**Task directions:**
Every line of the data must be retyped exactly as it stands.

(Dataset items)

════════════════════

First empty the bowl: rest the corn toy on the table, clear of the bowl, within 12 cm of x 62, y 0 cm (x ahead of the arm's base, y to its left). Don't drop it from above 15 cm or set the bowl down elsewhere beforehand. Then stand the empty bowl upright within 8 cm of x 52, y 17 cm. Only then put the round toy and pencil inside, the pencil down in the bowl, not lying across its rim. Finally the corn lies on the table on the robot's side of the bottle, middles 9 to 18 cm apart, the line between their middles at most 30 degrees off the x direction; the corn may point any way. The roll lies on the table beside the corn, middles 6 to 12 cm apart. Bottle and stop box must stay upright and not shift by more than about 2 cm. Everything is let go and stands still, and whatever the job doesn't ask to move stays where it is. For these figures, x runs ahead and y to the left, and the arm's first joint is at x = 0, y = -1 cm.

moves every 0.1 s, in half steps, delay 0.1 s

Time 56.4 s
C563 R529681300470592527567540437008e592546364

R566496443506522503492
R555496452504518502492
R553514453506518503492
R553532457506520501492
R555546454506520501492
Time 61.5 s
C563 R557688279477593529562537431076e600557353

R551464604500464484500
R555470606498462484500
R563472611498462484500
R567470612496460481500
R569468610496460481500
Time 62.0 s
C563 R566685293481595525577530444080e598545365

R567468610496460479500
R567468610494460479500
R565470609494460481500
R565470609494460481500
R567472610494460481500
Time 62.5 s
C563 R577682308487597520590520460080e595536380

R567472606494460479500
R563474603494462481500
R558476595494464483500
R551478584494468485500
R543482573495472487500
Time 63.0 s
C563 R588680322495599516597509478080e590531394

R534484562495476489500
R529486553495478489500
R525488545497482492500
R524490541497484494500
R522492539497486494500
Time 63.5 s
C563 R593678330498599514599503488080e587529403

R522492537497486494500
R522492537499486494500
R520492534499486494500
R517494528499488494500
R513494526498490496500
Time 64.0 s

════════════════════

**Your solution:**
First empty the bowl: rest the corn toy on the table, clear of the bowl, within 12 cm of x 62, y 0 cm (x ahead of the arm's base, y to its left). Don't drop it from above 15 cm or set the bowl down elsewhere beforehand. Then stand the empty bowl upright within 8 cm of x 52, y 17 cm. Only then put the round toy and pencil inside, the pencil down in the bowl, not lying across its rim. Finally the corn lies on the table on the robot's side of the bottle, middles 9 to 18 cm apart, the line between their middles at most 30 degrees off the x direction; the corn may point any way. The roll lies on the table beside the corn, middles 6 to 12 cm apart. Bottle and stop box must stay upright and not shift by more than about 2 cm. Everything is let go and stands still, and whatever the job doesn't ask to move stays where it is. For these figures, x runs ahead and y to the left, and the arm's first joint is at x = 0, y = -1 cm.

moves every 0.1 s, in half steps, delay 0.1 s

Time 56.4 s
C563 R529681300470592527567540437008e592546364

R566496443506522503492
R555496452504518502492
R553514453506518503492
R553532457506520501492
R555546454506520501492
Time 61.5 s
C563 R557688279477593529562537431076e600557353

R551464604500464484500
R555470606498462484500
R563472611498462484500
R567470612496460481500
R569468610496460481500
Time 62.0 s
C563 R566685293481595525577530444080e598545365

R567468610496460479500
R567468610494460479500
R565470609494460481500
R565470609494460481500
R567472610494460481500
Time 62.5 s
C563 R577682308487597520590520460080e595536380

R567472606494460479500
R563474603494462481500
R558476595494464483500
R551478584494468485500
R543482573495472487500
Time 63.0 s
C563 R588680322495599516597509478080e590531394

R534484562495476489500
R529486553495478489500
R525488545497482492500
R524490541497484494500
R522492539497486494500
Time 63.5 s
C563 R593678330498599514599503488080e587529403

R522492537497486494500
R522492537499486494500
R520492534499486494500
R517494528499488494500
R513494526498490496500
Time 64.0 s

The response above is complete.